Assistive technology has witnessed significant evolution in recent decades, particularly with the advancement of artificial intelligence and multimodal machine learning. Among these, Vision-Language Models (VLMs) have emerged as promising tools that combine visual and linguistic understanding to facilitate human-computer interaction.
With over 285 million visually impaired people globally—39 million of whom are blind—according to the World Health Organization, there is a pressing need for inclusive solutions that enable equitable participation in society.
Figure 1: Architecture of CogVLM and Vision-Language Models
VLMs have demonstrated potential in enhancing accessibility by enabling machines to interpret visual input and respond in natural language. Liu et al. [2] introduced BLIP-2, a pre-trained vision-language model that enables efficient multimodal understanding by combining frozen vision encoders with large language models (LLMs).
CogVLM [3], an advanced model incorporating trainable visual experts and enhanced attention mechanisms, improved contextual alignment between visual features and language generation.
The YOLO (You Only Look Once) framework, particularly its latest iteration YOLOv8, has become a cornerstone of real-time object detection. Studies [8] confirm YOLOv8's high performance in speed and accuracy.
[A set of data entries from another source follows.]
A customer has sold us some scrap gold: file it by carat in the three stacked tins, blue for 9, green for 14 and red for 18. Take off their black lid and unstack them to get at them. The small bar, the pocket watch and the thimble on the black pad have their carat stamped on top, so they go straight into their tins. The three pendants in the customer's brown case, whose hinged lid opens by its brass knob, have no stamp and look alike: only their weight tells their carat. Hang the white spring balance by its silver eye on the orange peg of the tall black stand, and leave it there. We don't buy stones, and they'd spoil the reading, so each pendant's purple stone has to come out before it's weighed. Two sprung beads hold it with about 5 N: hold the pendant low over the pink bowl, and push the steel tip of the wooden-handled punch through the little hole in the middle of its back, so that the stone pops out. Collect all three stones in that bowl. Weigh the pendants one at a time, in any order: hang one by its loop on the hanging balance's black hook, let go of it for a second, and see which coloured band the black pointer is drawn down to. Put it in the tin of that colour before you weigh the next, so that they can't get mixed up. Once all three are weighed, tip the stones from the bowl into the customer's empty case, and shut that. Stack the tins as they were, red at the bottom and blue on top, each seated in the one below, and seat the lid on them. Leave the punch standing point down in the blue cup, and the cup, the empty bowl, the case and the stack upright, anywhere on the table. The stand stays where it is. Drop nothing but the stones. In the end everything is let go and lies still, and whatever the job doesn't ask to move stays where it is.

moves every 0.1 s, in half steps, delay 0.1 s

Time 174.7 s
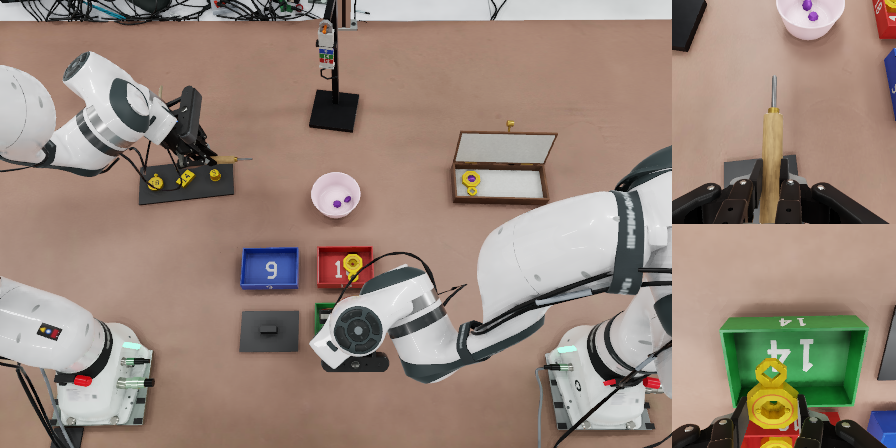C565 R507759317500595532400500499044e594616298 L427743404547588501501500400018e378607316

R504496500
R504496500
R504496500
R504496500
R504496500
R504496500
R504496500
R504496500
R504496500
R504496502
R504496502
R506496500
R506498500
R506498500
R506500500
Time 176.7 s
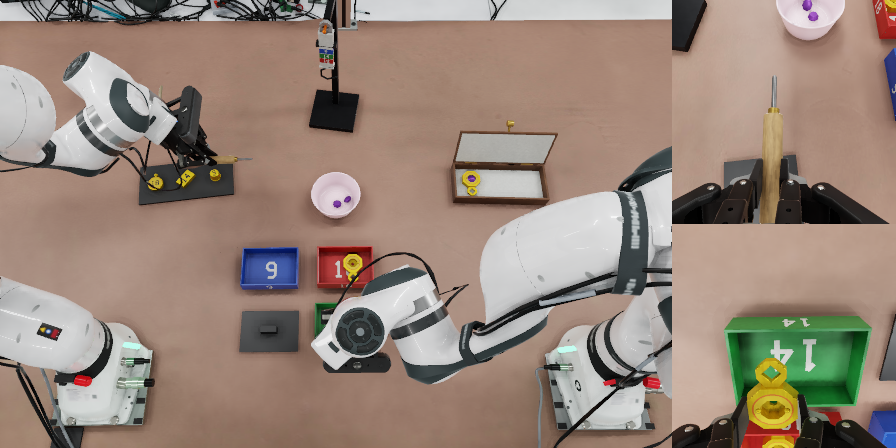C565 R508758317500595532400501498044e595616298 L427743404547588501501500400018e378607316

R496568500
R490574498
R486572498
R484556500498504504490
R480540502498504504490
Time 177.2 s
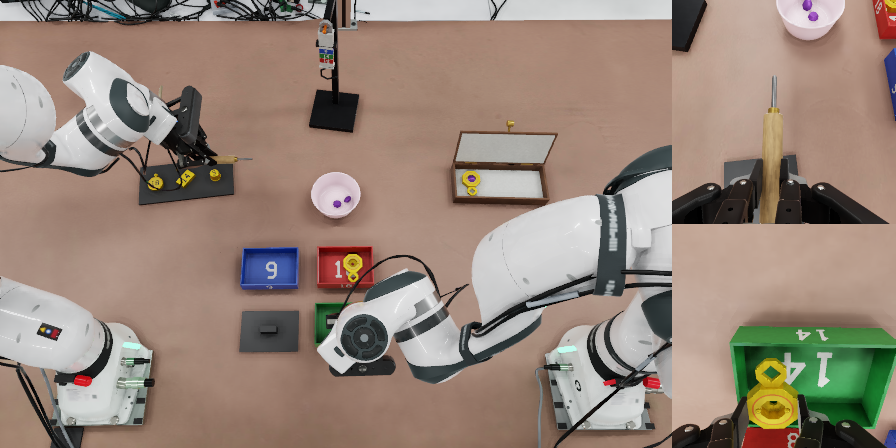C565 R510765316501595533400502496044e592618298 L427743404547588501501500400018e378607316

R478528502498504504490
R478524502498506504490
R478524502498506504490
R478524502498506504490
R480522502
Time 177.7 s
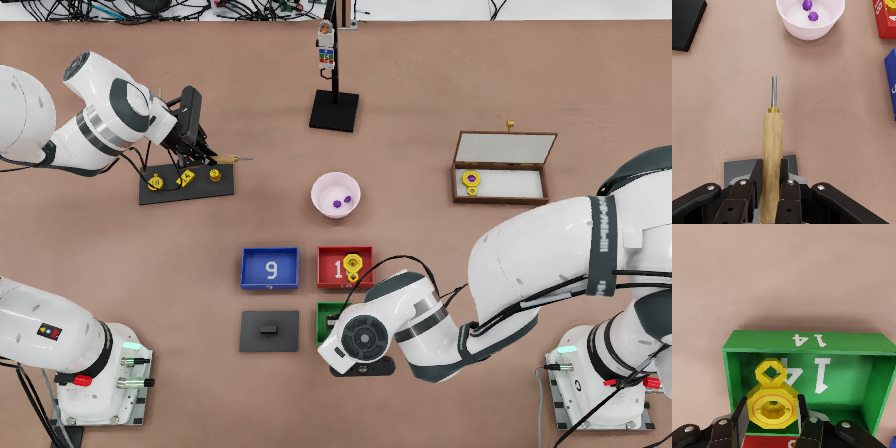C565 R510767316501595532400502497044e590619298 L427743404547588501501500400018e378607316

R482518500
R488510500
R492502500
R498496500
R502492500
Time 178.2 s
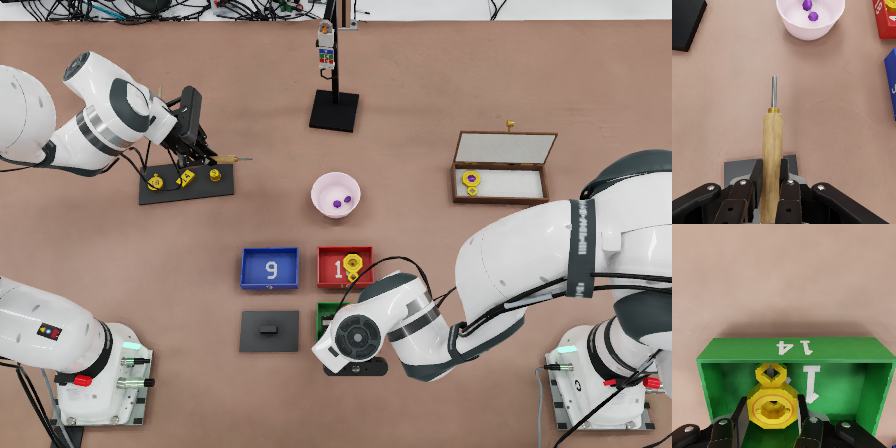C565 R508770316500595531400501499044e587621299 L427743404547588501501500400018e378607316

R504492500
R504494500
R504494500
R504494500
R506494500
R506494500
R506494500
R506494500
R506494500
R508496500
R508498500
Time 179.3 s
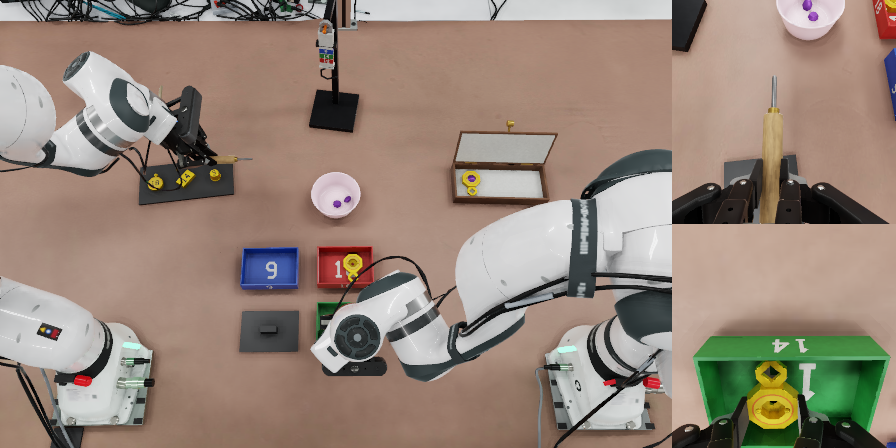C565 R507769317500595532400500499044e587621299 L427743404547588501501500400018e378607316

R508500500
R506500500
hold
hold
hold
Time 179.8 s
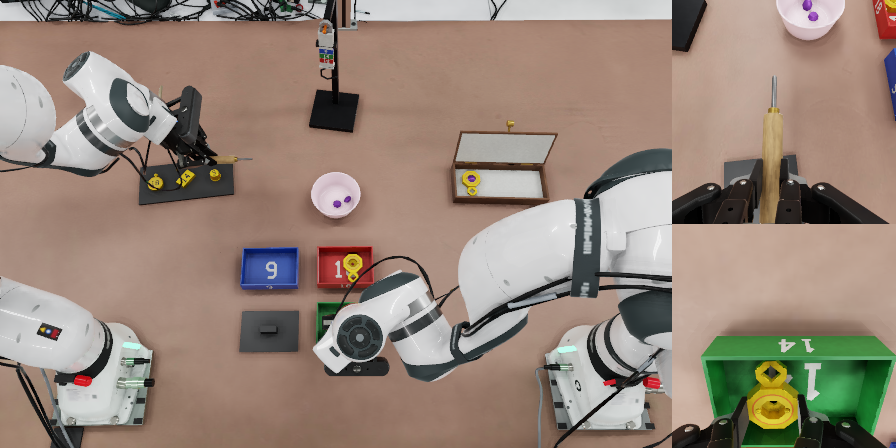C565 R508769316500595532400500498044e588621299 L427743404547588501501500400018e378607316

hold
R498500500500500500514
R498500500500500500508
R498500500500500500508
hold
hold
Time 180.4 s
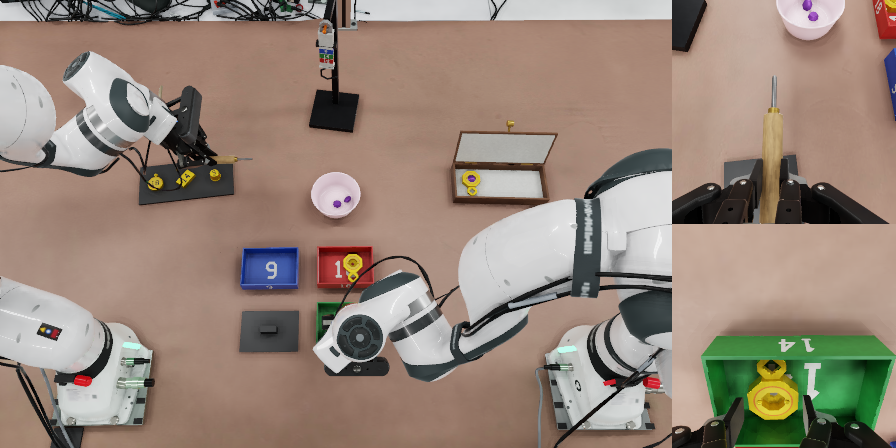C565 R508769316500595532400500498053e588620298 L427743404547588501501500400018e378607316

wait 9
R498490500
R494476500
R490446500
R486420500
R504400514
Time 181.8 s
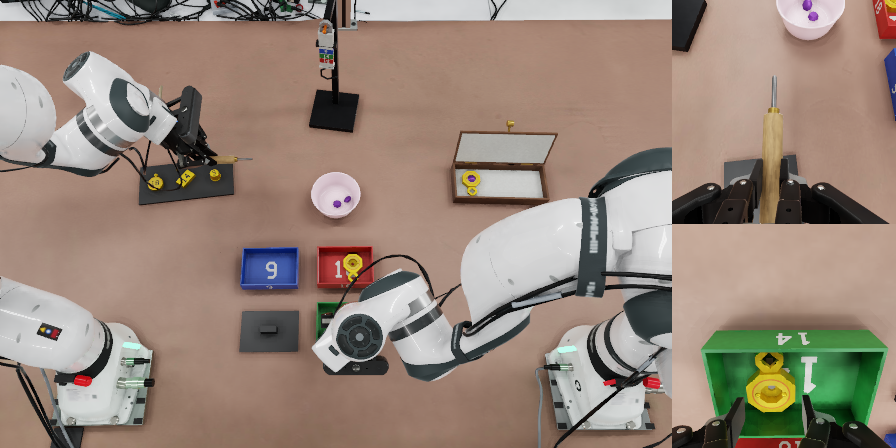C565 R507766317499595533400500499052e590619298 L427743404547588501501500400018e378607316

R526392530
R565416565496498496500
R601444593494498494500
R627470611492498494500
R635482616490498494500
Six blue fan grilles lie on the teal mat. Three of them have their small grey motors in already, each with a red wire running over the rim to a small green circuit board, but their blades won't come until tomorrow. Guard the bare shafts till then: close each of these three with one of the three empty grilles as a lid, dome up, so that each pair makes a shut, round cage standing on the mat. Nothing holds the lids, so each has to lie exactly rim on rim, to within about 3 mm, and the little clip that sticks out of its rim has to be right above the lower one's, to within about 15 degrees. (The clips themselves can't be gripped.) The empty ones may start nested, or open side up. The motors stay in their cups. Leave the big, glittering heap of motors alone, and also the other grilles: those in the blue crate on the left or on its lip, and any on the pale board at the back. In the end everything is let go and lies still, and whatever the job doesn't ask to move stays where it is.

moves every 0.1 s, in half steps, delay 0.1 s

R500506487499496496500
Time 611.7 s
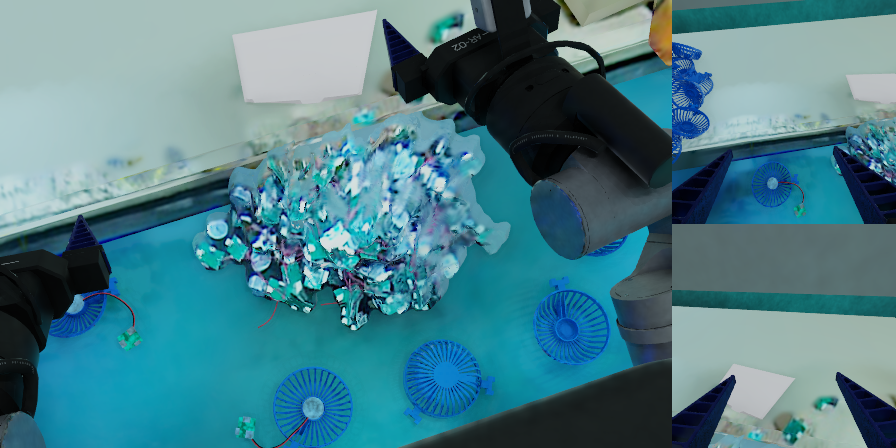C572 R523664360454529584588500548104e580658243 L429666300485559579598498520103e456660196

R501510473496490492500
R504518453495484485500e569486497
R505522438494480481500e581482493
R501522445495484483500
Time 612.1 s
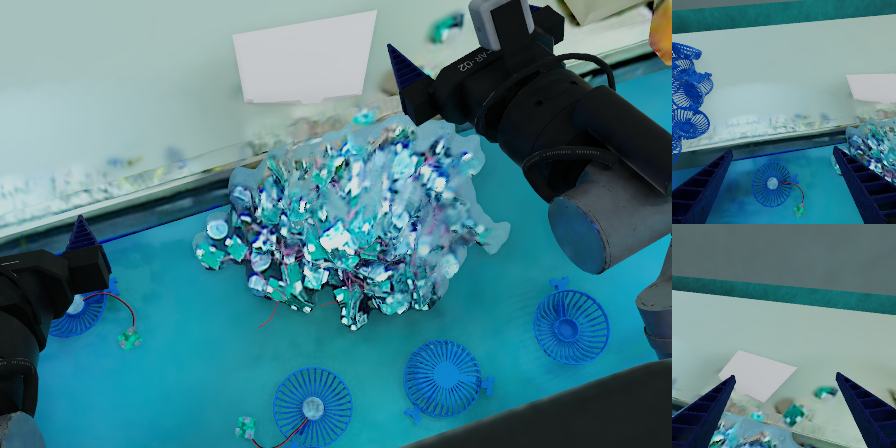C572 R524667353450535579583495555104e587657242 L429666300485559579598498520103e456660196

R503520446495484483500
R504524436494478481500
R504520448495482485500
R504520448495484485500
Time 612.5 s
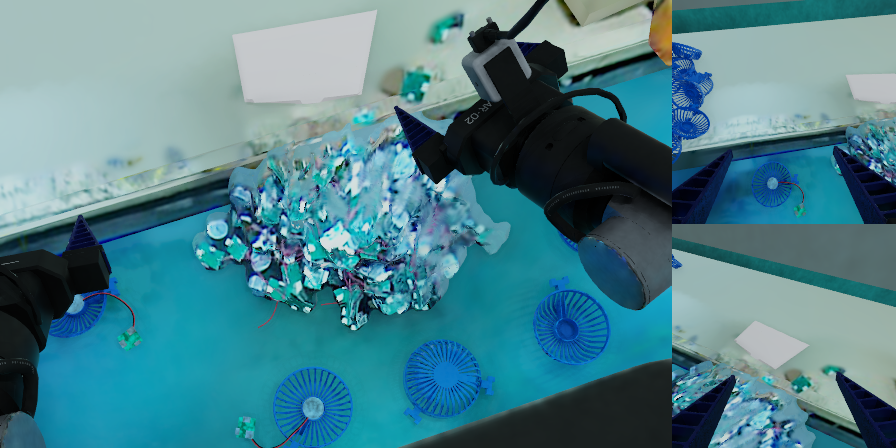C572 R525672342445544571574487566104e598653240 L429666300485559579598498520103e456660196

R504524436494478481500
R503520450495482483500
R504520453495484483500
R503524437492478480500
This project is guided by the hypothesis that a hybrid system combining task-specific computer vision models (YOLOv8, EasyOCR) with general-purpose Vision-Language Models (CogVLM, BLIP-2) can outperform standalone approaches in providing real-time, context-aware assistance for visually impaired individuals.
Can VLMs be effectively deployed in real-time systems for assistive purposes without compromising reliability?
What is the optimal architectural balance between general-purpose VLMs and specialized object detection models in assistive scenarios?
How can such systems be modularly designed to adapt to multiple tasks (e.g., navigation, ATM usage) without performance degradation?
Beyond Vision is a modular, multi-modal system that integrates real-time computer vision, OCR, and VLMs to assist visually impaired individuals with campus navigation and ATM usage.